Mobilisierte Stammzellen bieten zum Beispiel einen Erklärungs-ansatz, warum körperliche Bewegung bei Arteriosklerose sinnvoll ist. So senken Patienten mit koronarer Herzkrankheit, die täglich Ausdauertraining betreiben, ihr Risiko für einen Herzinfarkt stärker und verbessern die körperliche Belastbarkeit deutlicher als eine Aufdehnung der Engpässe in den Herzkranzgefäßen mittels Katheter. Aus Tierversuchen weiß man ferner, dass nach einem Schlaganfall weniger Hirngewebe abstirbt, wenn die Tiere körperlich aktiv sind. Wahrscheinlich stecken hinter diesen Trainingseffekten Vorläufer von Endothelzellen: Sie verlassen das Knochenmark, wandern ins betroffene Areal von Herzmuskel oder Hirn, entwickeln sich dort zu Endothelzellen weiter und können dafür sorgen, dass sich die gestörte Durchblutung normalisiert. Dass diese These nicht aus der Luft gegriffen ist, bestätigten Leipziger Forscher. Wie sie zeigten, erhöht regelmäßige Aktivität bei Ratten mit Herzinfarkt die Ausschüttung von Endothel-Vorläuferzellen aus dem Knochenmark um das vier- bis siebenfache. Patienten mit koronarer Herzkrankheit und entsprechenden Beschwerden haben nach körperlicher Anstrengung mehr dieser Zellen im Blut als zuvor und auch mehr als gesunde Menschen.

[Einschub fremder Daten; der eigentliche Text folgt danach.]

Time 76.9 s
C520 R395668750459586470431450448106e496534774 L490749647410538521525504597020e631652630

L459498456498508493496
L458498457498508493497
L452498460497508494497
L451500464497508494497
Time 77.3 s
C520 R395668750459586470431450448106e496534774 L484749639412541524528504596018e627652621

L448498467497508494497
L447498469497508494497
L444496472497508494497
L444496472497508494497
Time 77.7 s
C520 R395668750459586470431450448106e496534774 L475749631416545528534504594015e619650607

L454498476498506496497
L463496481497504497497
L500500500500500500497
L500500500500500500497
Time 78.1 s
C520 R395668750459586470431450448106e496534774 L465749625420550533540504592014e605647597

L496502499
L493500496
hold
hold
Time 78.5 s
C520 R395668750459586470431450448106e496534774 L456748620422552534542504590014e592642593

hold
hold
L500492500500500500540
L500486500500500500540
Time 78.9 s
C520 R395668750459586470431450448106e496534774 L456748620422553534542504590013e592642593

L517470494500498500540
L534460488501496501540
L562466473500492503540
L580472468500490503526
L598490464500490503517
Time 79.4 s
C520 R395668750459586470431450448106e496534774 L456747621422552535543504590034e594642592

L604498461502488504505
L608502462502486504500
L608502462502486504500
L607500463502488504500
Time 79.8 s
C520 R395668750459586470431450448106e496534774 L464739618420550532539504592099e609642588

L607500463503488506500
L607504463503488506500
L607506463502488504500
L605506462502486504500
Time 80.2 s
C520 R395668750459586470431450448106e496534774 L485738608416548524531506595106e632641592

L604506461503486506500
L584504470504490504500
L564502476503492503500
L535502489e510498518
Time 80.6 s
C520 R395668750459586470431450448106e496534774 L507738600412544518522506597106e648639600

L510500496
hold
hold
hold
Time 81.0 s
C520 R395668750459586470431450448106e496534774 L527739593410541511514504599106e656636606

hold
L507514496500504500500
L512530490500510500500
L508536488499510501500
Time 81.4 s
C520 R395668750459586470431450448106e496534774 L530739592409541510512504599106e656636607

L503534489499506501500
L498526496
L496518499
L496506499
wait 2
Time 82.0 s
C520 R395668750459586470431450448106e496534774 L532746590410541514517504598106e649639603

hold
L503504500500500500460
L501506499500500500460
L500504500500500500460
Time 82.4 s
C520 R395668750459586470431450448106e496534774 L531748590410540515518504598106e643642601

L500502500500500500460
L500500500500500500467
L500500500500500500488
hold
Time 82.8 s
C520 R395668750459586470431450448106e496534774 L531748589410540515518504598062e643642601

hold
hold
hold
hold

Stammzellen spielen aber nicht nur bei Reparaturprozessen am Herz-Kreislauf-System eine Rolle. Auch die Regeneration der Muskulatur dürfte zumindest zum Teil auf Stammzellen zurückzuführen sein. A. Schmidt von der Sporthochschule Köln erläuterte in ihrem Vortrag auf dem DGSP-Kongress die zugrunde liegenden Mechanismen. Demnach regt Sport die Migration mesenchymaler Stammzellen aus dem Knochenmark an. Die Zellen wandern in die Muskulatur und entwickeln sich zu reifen Muskelzellen weiter. Gegenüber der Migration spiele eine verstärkte Proliferation der Stammzellen oder eine verminderte Apoptoserate für den trainingsabhängigen Anstieg ihrer Zahl im Blut eine untergeordnete Rolle.